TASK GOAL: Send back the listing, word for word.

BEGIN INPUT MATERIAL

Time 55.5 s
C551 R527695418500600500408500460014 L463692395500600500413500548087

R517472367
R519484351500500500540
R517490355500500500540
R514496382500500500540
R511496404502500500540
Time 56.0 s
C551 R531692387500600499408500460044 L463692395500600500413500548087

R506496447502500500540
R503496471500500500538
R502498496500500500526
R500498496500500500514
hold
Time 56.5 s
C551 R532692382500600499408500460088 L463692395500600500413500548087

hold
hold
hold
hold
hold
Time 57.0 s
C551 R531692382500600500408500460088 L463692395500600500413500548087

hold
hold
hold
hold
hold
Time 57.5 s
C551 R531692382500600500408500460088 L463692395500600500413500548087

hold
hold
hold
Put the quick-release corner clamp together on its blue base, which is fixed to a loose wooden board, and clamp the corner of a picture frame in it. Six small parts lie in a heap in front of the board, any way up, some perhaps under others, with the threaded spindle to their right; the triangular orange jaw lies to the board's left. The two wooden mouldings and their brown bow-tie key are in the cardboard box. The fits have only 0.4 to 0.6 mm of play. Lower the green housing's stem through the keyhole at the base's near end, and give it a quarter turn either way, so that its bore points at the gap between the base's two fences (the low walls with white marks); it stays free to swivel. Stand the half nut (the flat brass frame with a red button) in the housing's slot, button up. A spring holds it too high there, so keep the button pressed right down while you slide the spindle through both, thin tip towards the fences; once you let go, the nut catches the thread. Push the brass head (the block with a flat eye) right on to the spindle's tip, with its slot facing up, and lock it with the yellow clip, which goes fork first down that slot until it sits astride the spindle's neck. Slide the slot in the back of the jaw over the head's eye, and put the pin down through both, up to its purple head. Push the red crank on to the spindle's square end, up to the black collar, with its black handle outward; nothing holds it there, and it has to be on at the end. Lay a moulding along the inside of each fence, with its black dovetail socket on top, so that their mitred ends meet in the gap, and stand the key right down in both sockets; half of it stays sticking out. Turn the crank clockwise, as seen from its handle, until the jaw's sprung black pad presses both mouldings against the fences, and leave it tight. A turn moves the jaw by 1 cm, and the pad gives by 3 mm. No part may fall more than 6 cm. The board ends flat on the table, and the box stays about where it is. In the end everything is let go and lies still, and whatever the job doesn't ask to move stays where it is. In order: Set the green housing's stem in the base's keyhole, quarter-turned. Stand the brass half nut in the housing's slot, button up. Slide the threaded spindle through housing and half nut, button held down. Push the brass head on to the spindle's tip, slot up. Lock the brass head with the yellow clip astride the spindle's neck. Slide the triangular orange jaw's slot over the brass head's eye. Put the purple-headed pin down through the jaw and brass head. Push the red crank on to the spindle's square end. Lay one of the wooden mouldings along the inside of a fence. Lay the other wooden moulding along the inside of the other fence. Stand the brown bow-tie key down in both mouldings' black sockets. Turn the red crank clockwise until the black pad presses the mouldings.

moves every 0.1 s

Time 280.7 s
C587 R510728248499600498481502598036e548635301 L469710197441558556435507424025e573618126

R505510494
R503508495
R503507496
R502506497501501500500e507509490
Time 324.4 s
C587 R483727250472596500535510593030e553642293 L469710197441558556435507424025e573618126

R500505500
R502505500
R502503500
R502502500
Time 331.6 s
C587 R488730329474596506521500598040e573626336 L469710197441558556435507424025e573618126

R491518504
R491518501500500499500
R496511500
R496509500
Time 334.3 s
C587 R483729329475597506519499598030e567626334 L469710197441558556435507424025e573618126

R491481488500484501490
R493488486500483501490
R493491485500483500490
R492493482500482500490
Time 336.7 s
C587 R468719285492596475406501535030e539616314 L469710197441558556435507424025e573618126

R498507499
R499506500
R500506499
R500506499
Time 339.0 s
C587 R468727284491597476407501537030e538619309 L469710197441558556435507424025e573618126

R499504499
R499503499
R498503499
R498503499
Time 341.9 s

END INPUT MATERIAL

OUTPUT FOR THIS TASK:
Time 55.5 s
C551 R527695418500600500408500460014 L463692395500600500413500548087

R517472367
R519484351500500500540
R517490355500500500540
R514496382500500500540
R511496404502500500540
Time 56.0 s
C551 R531692387500600499408500460044 L463692395500600500413500548087

R506496447502500500540
R503496471500500500538
R502498496500500500526
R500498496500500500514
hold
Time 56.5 s
C551 R532692382500600499408500460088 L463692395500600500413500548087

hold
hold
hold
hold
hold
Time 57.0 s
C551 R531692382500600500408500460088 L463692395500600500413500548087

hold
hold
hold
hold
hold
Time 57.5 s
C551 R531692382500600500408500460088 L463692395500600500413500548087

hold
hold
hold
Put the quick-release corner clamp together on its blue base, which is fixed to a loose wooden board, and clamp the corner of a picture frame in it. Six small parts lie in a heap in front of the board, any way up, some perhaps under others, with the threaded spindle to their right; the triangular orange jaw lies to the board's left. The two wooden mouldings and their brown bow-tie key are in the cardboard box. The fits have only 0.4 to 0.6 mm of play. Lower the green housing's stem through the keyhole at the base's near end, and give it a quarter turn either way, so that its bore points at the gap between the base's two fences (the low walls with white marks); it stays free to swivel. Stand the half nut (the flat brass frame with a red button) in the housing's slot, button up. A spring holds it too high there, so keep the button pressed right down while you slide the spindle through both, thin tip towards the fences; once you let go, the nut catches the thread. Push the brass head (the block with a flat eye) right on to the spindle's tip, with its slot facing up, and lock it with the yellow clip, which goes fork first down that slot until it sits astride the spindle's neck. Slide the slot in the back of the jaw over the head's eye, and put the pin down through both, up to its purple head. Push the red crank on to the spindle's square end, up to the black collar, with its black handle outward; nothing holds it there, and it has to be on at the end. Lay a moulding along the inside of each fence, with its black dovetail socket on top, so that their mitred ends meet in the gap, and stand the key right down in both sockets; half of it stays sticking out. Turn the crank clockwise, as seen from its handle, until the jaw's sprung black pad presses both mouldings against the fences, and leave it tight. A turn moves the jaw by 1 cm, and the pad gives by 3 mm. No part may fall more than 6 cm. The board ends flat on the table, and the box stays about where it is. In the end everything is let go and lies still, and whatever the job doesn't ask to move stays where it is. In order: Set the green housing's stem in the base's keyhole, quarter-turned. Stand the brass half nut in the housing's slot, button up. Slide the threaded spindle through housing and half nut, button held down. Push the brass head on to the spindle's tip, slot up. Lock the brass head with the yellow clip astride the spindle's neck. Slide the triangular orange jaw's slot over the brass head's eye. Put the purple-headed pin down through the jaw and brass head. Push the red crank on to the spindle's square end. Lay one of the wooden mouldings along the inside of a fence. Lay the other wooden moulding along the inside of the other fence. Stand the brown bow-tie key down in both mouldings' black sockets. Turn the red crank clockwise until the black pad presses the mouldings.

moves every 0.1 s

Time 280.7 s
C587 R510728248499600498481502598036e548635301 L469710197441558556435507424025e573618126

R505510494
R503508495
R503507496
R502506497501501500500e507509490
Time 324.4 s
C587 R483727250472596500535510593030e553642293 L469710197441558556435507424025e573618126

R500505500
R502505500
R502503500
R502502500
Time 331.6 s
C587 R488730329474596506521500598040e573626336 L469710197441558556435507424025e573618126

R491518504
R491518501500500499500
R496511500
R496509500
Time 334.3 s
C587 R483729329475597506519499598030e567626334 L469710197441558556435507424025e573618126

R491481488500484501490
R493488486500483501490
R493491485500483500490
R492493482500482500490
Time 336.7 s
C587 R468719285492596475406501535030e539616314 L469710197441558556435507424025e573618126

R498507499
R499506500
R500506499
R500506499
Time 339.0 s
C587 R468727284491597476407501537030e538619309 L469710197441558556435507424025e573618126

R499504499
R499503499
R498503499
R498503499
Time 341.9 s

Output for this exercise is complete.